Integration Capabilities
No EDR solution should operate in a silo. Native integration with Security Information and Event Management (SIEM) systems ensures alerts feed into centralised logging, while connections to threat intelligence platforms allow correlation with external Indicators of Compromise (IOCs). API-driven integration with firewalls or SOAR (Security Orchestration, Automation and Response) platforms enables automated playbooks, such as blocking a malicious IP across the network once detected at the endpoint. This interoperability is what transforms EDR from a point product into part of a cohesive detection-and-response ecosystem.
Usability and Operational Efficiency
Powerful detection is useless if analysts can’t act on it. Look for platforms that provide clean, intuitive dashboards showing attack timelines, relationships between processes, and MITRE ATT&CK mapping for easy interpretation. Reporting capabilities should generate both technical forensic data and executive-level summaries. Automation matters too, features like automatic enrichment of alerts with threat intelligence or one-click host isolation drastically reduce analyst fatigue and mean-time-to-respond.
Performance Considerations
EDR agents must balance visibility with endpoint performance. Kernel-level monitoring, for example, can be resource intensive if not properly optimised. A well-designed solution captures detailed telemetry in real time without disrupting end-user productivity. Continuous cloud updates to detection models should also happen seamlessly, avoiding the downtime associated with traditional AV signature updates. Testing in your environment is critical to ensure the tool doesn’t degrade CPU, memory, or network performance under load.

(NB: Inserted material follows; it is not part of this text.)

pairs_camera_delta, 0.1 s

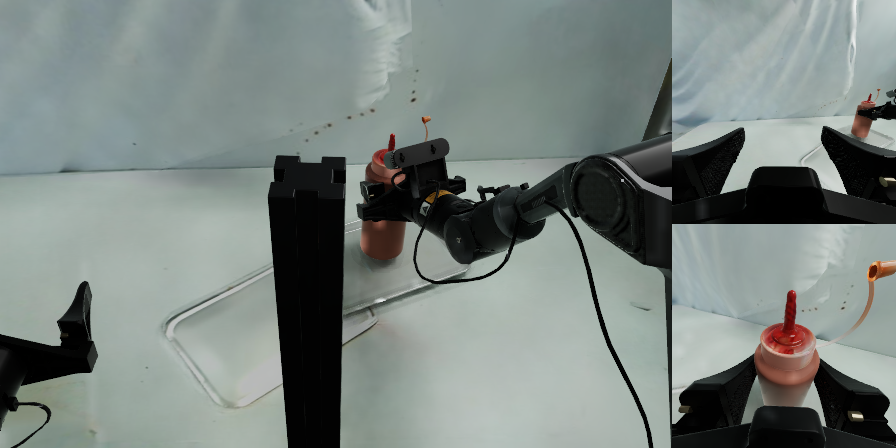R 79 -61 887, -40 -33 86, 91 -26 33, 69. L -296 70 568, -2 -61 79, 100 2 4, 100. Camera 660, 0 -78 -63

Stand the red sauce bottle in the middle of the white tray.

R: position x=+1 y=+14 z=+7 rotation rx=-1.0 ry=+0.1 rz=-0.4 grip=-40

Vendor Support and Ecosystem
Finally, consider the long-term relationship with your vendor. Effective EDR requires constant tuning and adaptation to emerging threats. Look for vendors that provide 24/7 support, well-documented APIs, playbooks, and frequent feature updates. Some vendors also operate Managed Detection and Response (MDR) services, where their analysts assist in monitoring and response, which can be invaluable for smaller teams. Strong training resources and certification programs ensure your staff can maximise the tool’s capabilities over time.
Conclusion
Selecting an EDR solution is less about checking boxes and more about aligning technology with your operational reality. The right tool should provide granular visibility into endpoint behaviour, integrate seamlessly with your existing security stack, scale to your environment, and empower your team to detect and respond rapidly. With adversaries increasingly relying on stealth and persistence techniques, an EDR platform that delivers both precision detection and automated containment is essential for building a resilient security posture.